The context is urgent. Recent research reveals South Africa’s hunger crisis is deepening:
“These aren’t just statistics,” says Nel.
“They’re communities trapped in cycles of poverty. Families are making impossible choices about how to spend the little they have. Children who can’t concentrate in school.”
Add Hope has operated for 17 years, building one of South Africa’s most effective child-feeding systems through customers’ R2 donations, KFC contributions, NGO partners and over 3,000 feeding centres nationwide.
But the challenge is too large for any single organisation.
By releasing the Add Hope blueprint, KFC shifted the conversation from charity to shared infrastructure: a transparent platform that partners, innovators and stakeholders can help improve and scale.

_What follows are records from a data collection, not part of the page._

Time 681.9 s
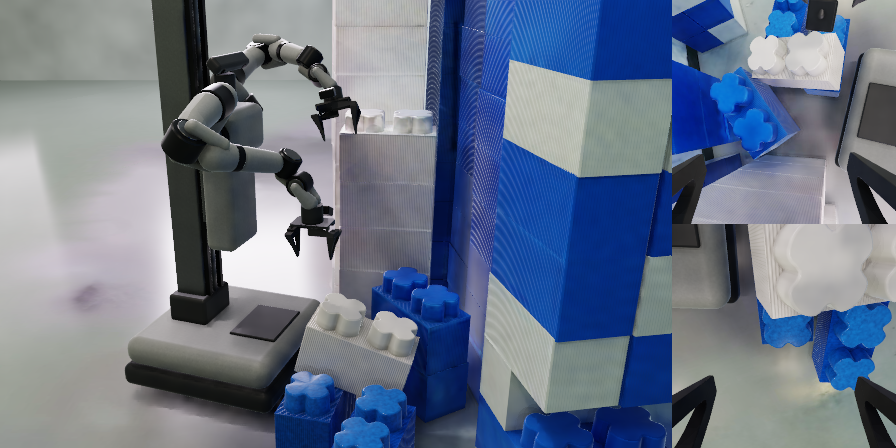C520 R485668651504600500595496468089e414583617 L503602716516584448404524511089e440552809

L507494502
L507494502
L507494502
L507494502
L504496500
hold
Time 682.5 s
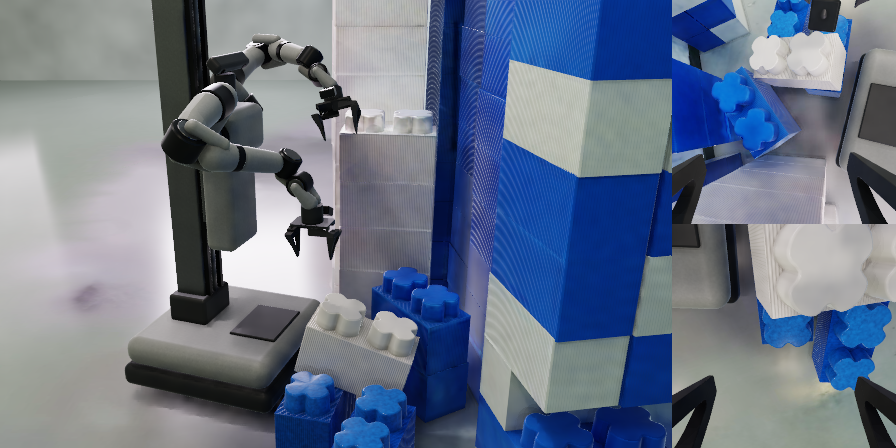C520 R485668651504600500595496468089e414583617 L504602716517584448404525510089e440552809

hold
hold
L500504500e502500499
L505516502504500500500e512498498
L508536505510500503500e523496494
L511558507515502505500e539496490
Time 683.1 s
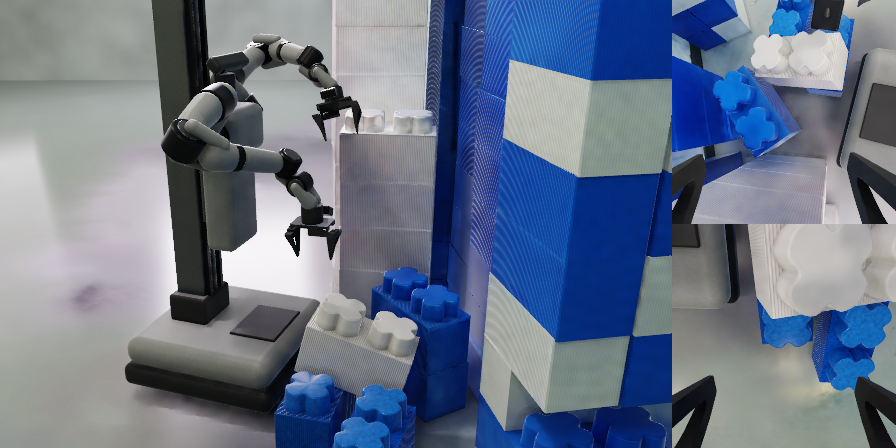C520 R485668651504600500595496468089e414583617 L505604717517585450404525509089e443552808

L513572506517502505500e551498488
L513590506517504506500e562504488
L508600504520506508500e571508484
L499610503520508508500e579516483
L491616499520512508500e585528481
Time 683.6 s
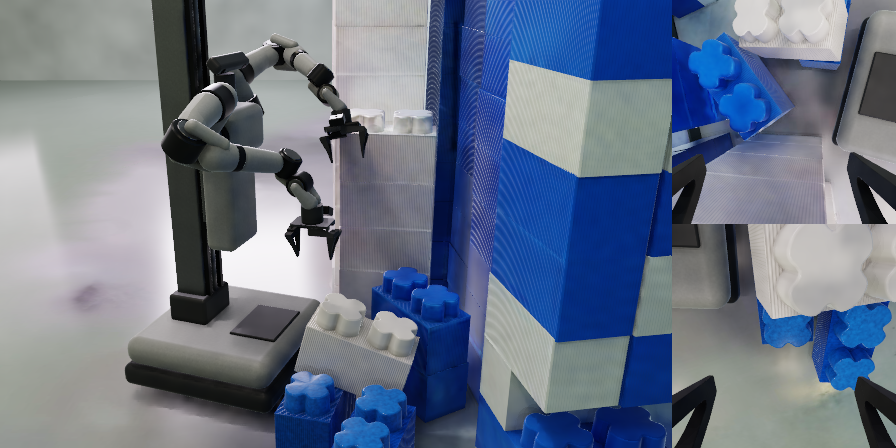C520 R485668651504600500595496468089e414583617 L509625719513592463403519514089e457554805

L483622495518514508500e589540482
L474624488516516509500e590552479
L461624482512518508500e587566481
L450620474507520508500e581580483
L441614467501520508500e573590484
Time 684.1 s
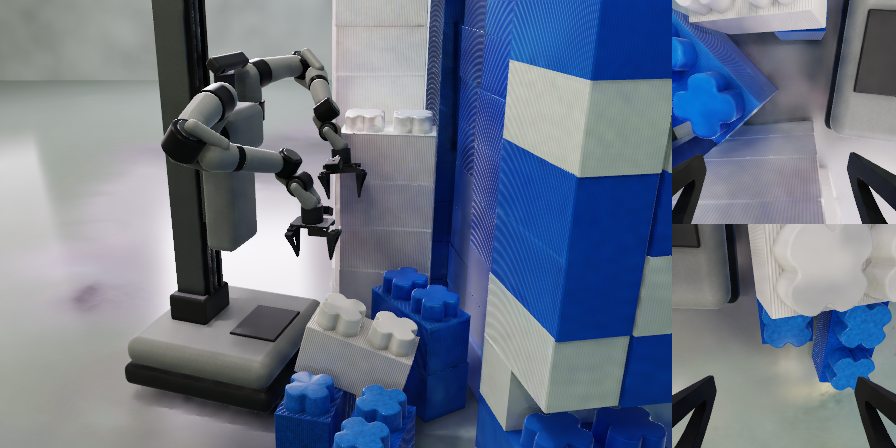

This approach directly supports South Africa’s national priority to end child stunting by 2030, a commitment highlighted by President Cyril Ramaphosa in his 2026 State of the Nation Address.
As child stunting rises and food insecurity deepens, Add Hope’s open, collaborative model shows how brands, partners and communities can help turn that national goal into practical, scalable action.
“The Biggest Hunger Hack proved that when you trust young people with real problems and give them real systems to work with, they deliver real solutions,” says Nel.
“The impact our new partnerships have had in just seven months is beyond our wildest dreams, and this is just the start.”
“We are showing in real time how much more can be achieved when motivated individuals and organisations doing great work combine their efforts.”